I want to send the data that is in the form to my database using Ajax and depending on the action of the button it will execute the url I need, but It doesn't seem to be working because It only sends zero like as if the form were completely empty

HTML

<form method="post" id="form_shirt" enctype="multipart/form-data">
  ID:
  <br>
  <input type="hidden" name="id_shirt" id="id_shirt" class="form-control"> Name:
  <br>
  <input type="text" name="name_shirt" id="name_shirt" class="form-control" required="required"> Price:
  <br>
  <input type="text" name="price_shirt" id="price_shirt" class="form-control" required="required">

  <button id="insert_shirt" class="submit" name="btninsert" id="btninsert" value="Insert" />
  <button id="update_shirt" class="submit" name="btnupdate" id="btnupdate" value="Update" />
  <button id="delete_shirt" class="submit" name="btndelete" id="btndelete" value="Delete" />
</form>

JavaScript

$(document).ready(function() {
  $('.submit').on("click", function() {
    $.ajax({
      url: this.id + ".php",
      method: "POST",
      data: $('#form_shirt').serialize(),
      contentType: false,
      cache: false,
      processData: false,
      success: function(data) {
        $('#form_shirt)[0].reset();
        $('#table_shirt').html(data);
      }
    });
  });
});

PHP

<?php

$connect = mysqli_connect("localhost", "root", "", "shirts");

 $output = '';
    $name_shirt = mysqli_real_escape_string($connect, $_POST["name_shirt"]);  
    $price_shirt = mysqli_real_escape_string($connect, $_POST["price_shirt"]);  

    $query = "INSERT into shirts ( name, price)
    VALUES ('$name_shirt','$price_shirt') ";
    if(mysqli_query($connect, $query))
    {
     $output .= '<label class="text-success">Data Inserted</label>';
     $select_query = "SELECT id_shirt, name, price FROM shirts";
     $result = mysqli_query($connect, $select_query);
     $output .= '
      <table id="shirts" class="table table-bordered">  
                   <thead>
                    <tr>  
                        <th>ID</th>
                        <th>NAME</th>
                        <th>PRICE</th>
                    </tr>
</thead>
     ';
     while($row = mysqli_fetch_array($result))
     {
      $output .= '
       <tr>  
       <tbody>
                         <td>' . $row["id_shirt"] . '</td>
                         <td>' . $row["name"] . '</td>
                         <td>' . $row["price"] . '</td>
                    </tr>
                    </tbody>
      ';
     }
     $output .= '</table>';
    }
    echo $output;

?>

Answer 1

Are you aware that all your button s have their id declared twice?

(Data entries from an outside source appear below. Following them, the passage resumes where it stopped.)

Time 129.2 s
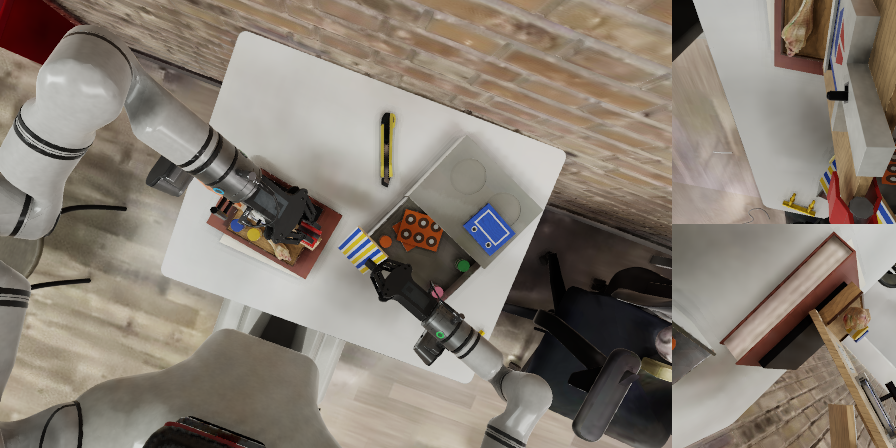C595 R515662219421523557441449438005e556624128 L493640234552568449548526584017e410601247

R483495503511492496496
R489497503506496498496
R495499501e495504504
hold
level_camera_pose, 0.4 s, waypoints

<button id="insert_shirt" class="submit" name="btninsert" id="btninsert" value="Insert" />

This may very well be the cause for your misfire, because it will try to POST to a URL that doesn't exist, returning an empty value.

Also, button s have both opening and closing tags.
I think the line below should be sufficient for your goal:

<button type="button" id="insert_shirt" class="submit">Insert</button>

• I added type="button" . If you don't declare a type , the browser will choose for you, and since the button is inside a form, it will probably become type="submit" , which you don't want because you're using Ajax.
  In the codepen below I didn't add a type, and as you can see the form is submitted when you click one of the buttons.
• I removed both name="btninsert" and value="Insert" , I assume you don't use the value in you PHP script, which probably means you also don't need the name .

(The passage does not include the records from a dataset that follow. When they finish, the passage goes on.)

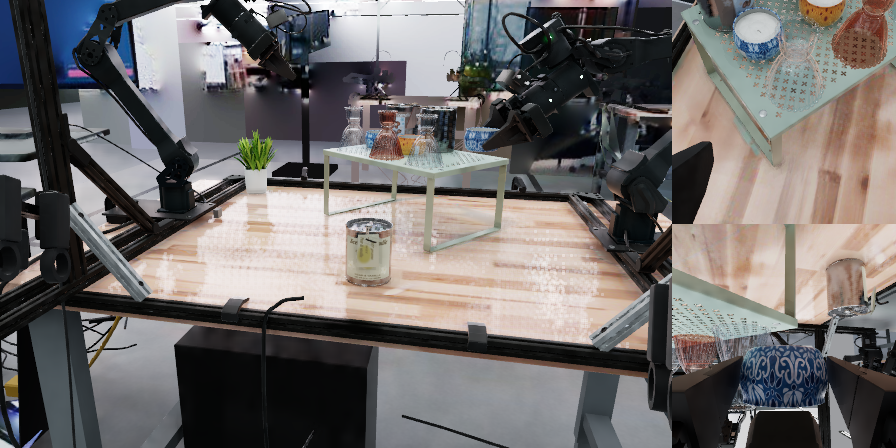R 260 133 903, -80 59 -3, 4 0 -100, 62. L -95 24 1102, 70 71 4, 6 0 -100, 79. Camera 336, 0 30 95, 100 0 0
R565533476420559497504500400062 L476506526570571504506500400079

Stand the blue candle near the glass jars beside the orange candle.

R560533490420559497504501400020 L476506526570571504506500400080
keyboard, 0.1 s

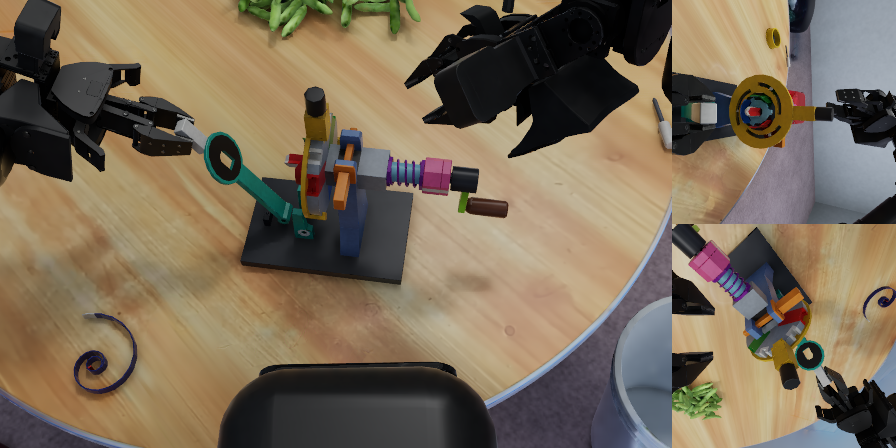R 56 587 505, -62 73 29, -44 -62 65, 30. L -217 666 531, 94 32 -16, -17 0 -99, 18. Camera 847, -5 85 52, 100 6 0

Check this pen to see it in action: https://codepen.io/anon/pen/MoNXYj?editors=1010
(You can actually use the buttons, CodePen will simulate the submit action for you)

---

UPDATE

This may be a bit naive and/or ignorant of me, but if you're still having problems a simpler solution might be to change your set-up a bit so that all elements and code work in the same form-submitting-type-direction. You are now using elements for sync submitting and counteracting that with code for async submitting .

HTML:

<div id="form_shirt">
  <input type="hidden" name="id_shirt" id="id_shirt" class="form-control"><br>
  Name: <input type="text" name="name_shirt" id="name_shirt" class="form-control" required="required"><br>
  Price: <input type="text" name="price_shirt" id="price_shirt" class="form-control" required="required">
  <br><br>
  <button type="button" id="insert_shirt" class="submit">Insert</button>
  <button type="button" id="update_shirt" class="submit">Update</button>
  <button type="button" id="delete_shirt" class="submit">Delete</button>
</div>

JS:

$(document).ready(function() {
  $('.submit').on("click",function() {
    $.post(this.id+".php", {
      id_shirt: $('#id_shirt').val(),
      name_shirt: $('#name_shirt').val(),
      price_shirt: $('#price_shirt').val()
    }, function(data) {
      $('#form_shirt .form-control').val("");
      $('#table_shirt').html(data);
    });
  });
});

codepen: https://codepen.io/anon/pen/bRXKaV?editors=1011
(Note that this will not produce any output, because there is no form submitted, only the Ajax POST to a URL that doesn't exist and therefor doesn't return a response)